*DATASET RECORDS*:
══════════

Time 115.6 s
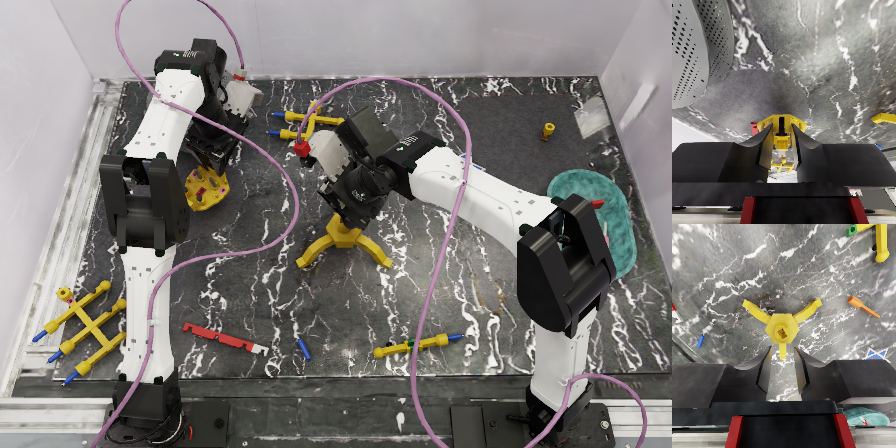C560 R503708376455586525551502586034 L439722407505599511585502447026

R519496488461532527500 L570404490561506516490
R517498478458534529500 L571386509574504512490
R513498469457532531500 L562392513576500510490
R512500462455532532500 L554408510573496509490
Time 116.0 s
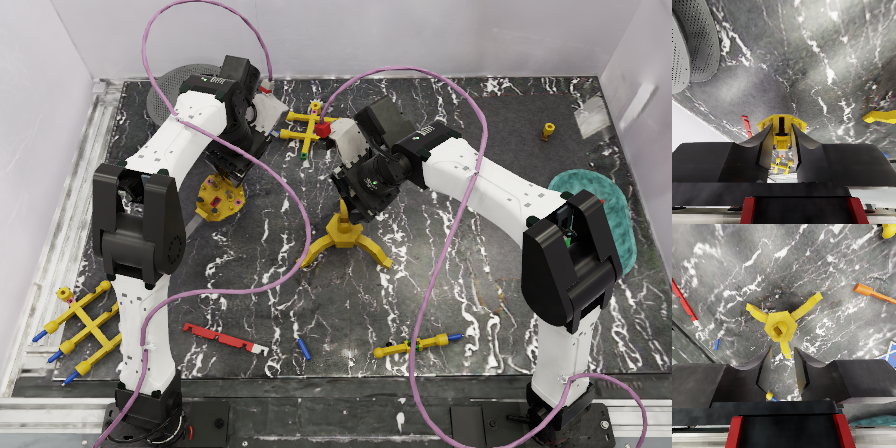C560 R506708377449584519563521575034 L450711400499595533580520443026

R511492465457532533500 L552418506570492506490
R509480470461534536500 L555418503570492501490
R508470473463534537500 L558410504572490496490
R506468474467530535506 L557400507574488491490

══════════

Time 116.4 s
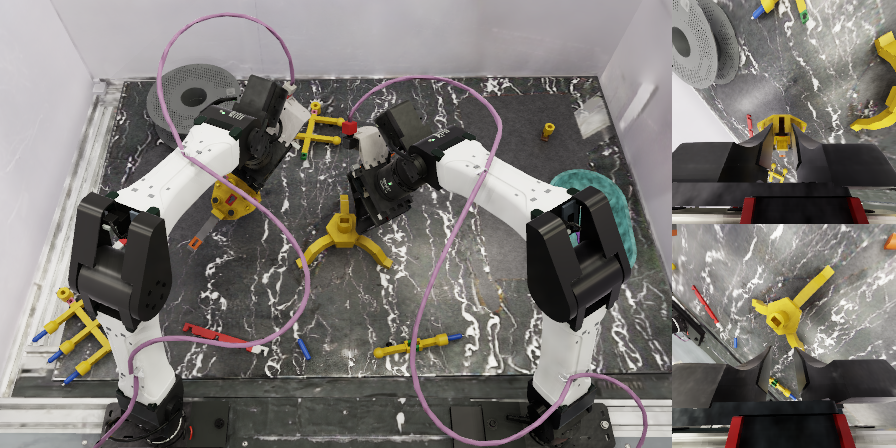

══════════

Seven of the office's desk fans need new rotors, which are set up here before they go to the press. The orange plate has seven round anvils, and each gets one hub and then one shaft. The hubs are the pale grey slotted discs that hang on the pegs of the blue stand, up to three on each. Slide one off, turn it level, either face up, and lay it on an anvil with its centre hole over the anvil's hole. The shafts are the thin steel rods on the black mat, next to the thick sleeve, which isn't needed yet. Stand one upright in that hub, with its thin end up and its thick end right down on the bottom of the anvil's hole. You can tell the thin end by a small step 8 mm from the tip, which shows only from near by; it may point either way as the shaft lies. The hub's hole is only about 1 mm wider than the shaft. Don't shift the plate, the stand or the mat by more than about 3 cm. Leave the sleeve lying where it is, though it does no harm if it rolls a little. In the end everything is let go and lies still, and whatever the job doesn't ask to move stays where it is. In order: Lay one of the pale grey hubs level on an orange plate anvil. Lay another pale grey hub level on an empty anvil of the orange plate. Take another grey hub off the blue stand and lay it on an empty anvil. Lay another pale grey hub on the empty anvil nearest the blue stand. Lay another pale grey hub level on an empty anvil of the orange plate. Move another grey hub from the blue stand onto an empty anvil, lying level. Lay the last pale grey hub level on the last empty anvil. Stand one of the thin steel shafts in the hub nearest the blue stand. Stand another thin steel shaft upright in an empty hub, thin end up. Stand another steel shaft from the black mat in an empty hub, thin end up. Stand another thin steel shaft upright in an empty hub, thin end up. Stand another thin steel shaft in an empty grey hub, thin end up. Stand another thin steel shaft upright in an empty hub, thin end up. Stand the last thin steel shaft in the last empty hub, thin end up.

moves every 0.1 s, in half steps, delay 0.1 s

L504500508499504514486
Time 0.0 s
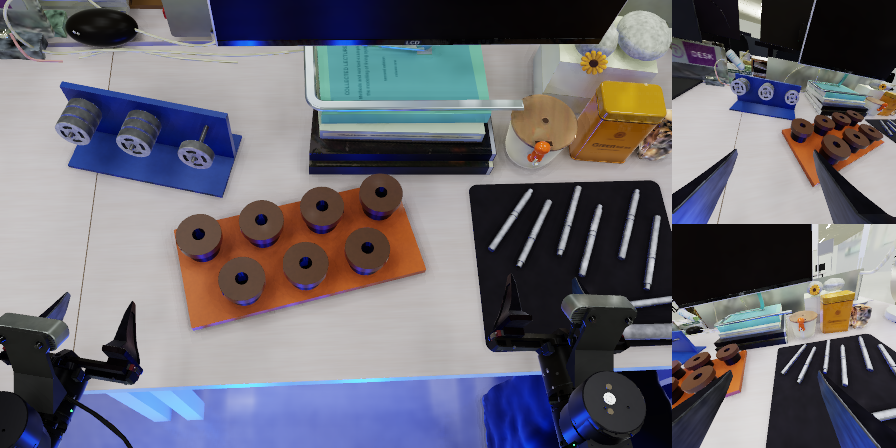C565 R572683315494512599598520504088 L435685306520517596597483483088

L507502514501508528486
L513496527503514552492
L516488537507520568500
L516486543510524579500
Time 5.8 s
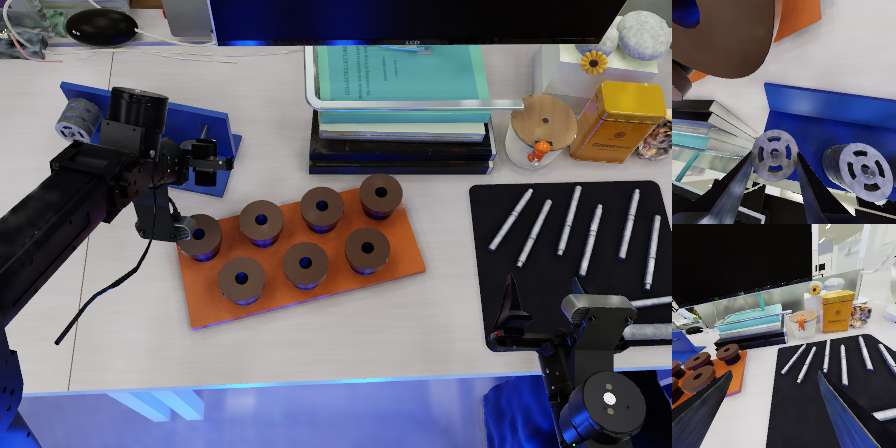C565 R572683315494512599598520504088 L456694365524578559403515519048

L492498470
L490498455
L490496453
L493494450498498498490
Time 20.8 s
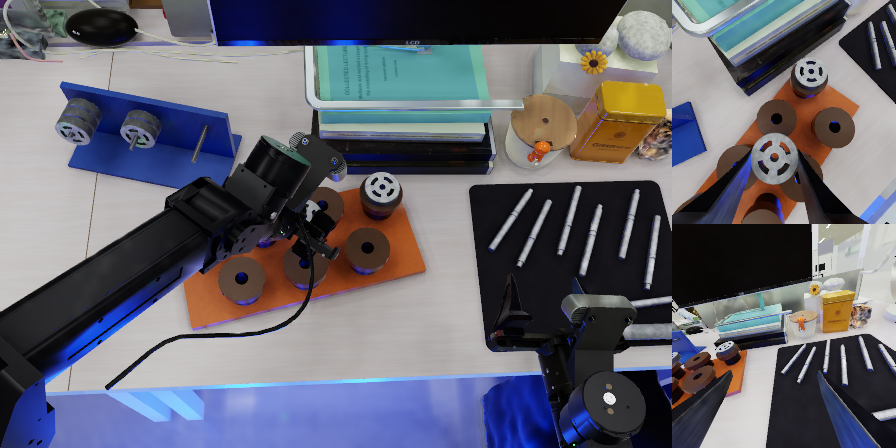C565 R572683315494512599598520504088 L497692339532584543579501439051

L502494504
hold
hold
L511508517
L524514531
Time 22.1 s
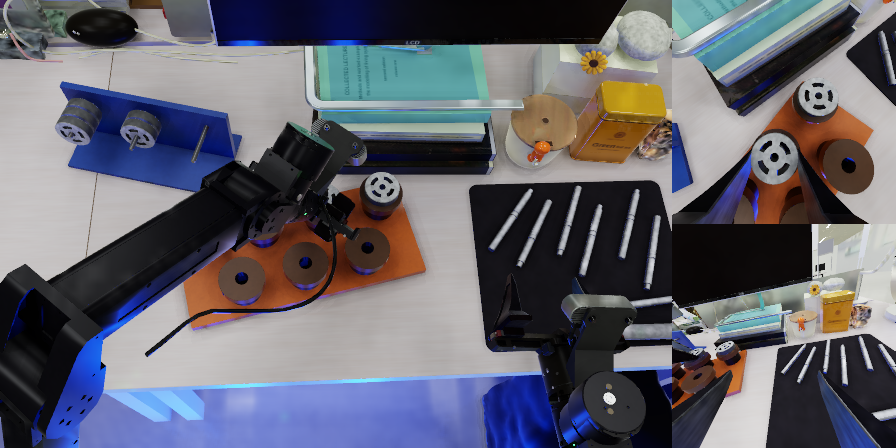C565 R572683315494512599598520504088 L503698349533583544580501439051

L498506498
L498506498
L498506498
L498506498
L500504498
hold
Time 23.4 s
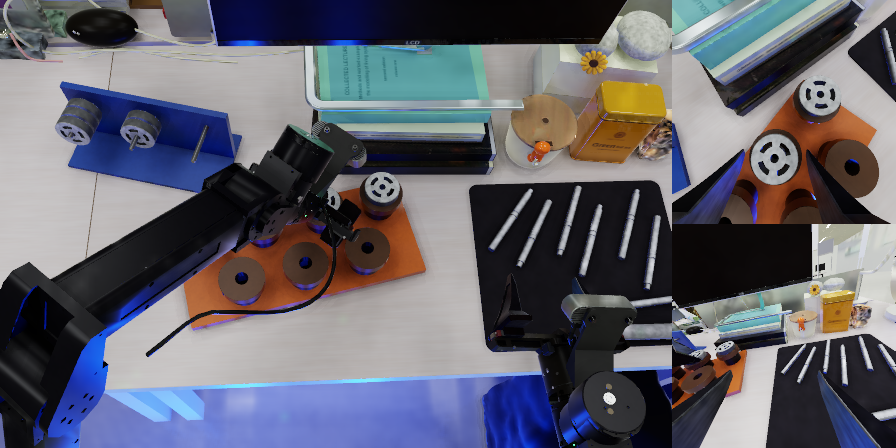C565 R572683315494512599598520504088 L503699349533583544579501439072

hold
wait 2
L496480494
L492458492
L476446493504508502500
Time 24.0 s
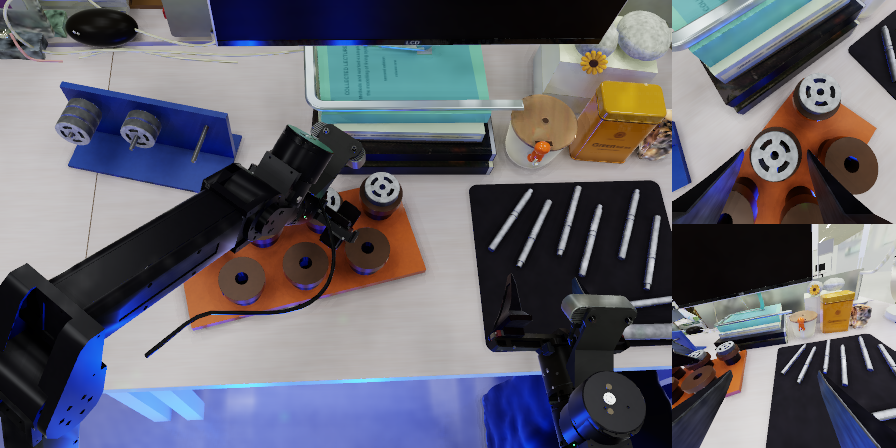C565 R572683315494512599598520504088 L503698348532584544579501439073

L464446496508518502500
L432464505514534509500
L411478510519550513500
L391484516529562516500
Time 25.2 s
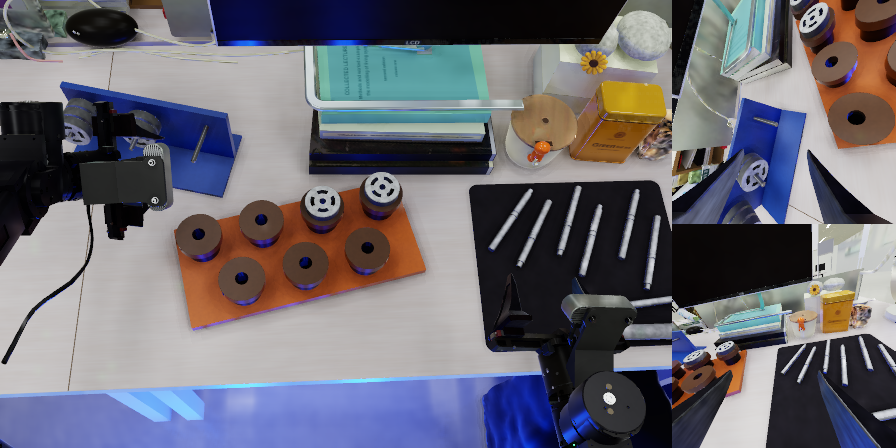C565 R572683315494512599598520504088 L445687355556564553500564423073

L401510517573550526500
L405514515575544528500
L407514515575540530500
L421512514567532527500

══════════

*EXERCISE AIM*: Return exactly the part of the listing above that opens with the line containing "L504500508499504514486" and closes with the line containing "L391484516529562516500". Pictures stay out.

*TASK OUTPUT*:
L504500508499504514486
Time 0.0 s
C565 R572683315494512599598520504088 L435685306520517596597483483088

L507502514501508528486
L513496527503514552492
L516488537507520568500
L516486543510524579500
Time 5.8 s
C565 R572683315494512599598520504088 L456694365524578559403515519048

L492498470
L490498455
L490496453
L493494450498498498490
Time 20.8 s
C565 R572683315494512599598520504088 L497692339532584543579501439051

L502494504
hold
hold
L511508517
L524514531
Time 22.1 s
C565 R572683315494512599598520504088 L503698349533583544580501439051

L498506498
L498506498
L498506498
L498506498
L500504498
hold
Time 23.4 s
C565 R572683315494512599598520504088 L503699349533583544579501439072

hold
wait 2
L496480494
L492458492
L476446493504508502500
Time 24.0 s
C565 R572683315494512599598520504088 L503698348532584544579501439073

L464446496508518502500
L432464505514534509500
L411478510519550513500
L391484516529562516500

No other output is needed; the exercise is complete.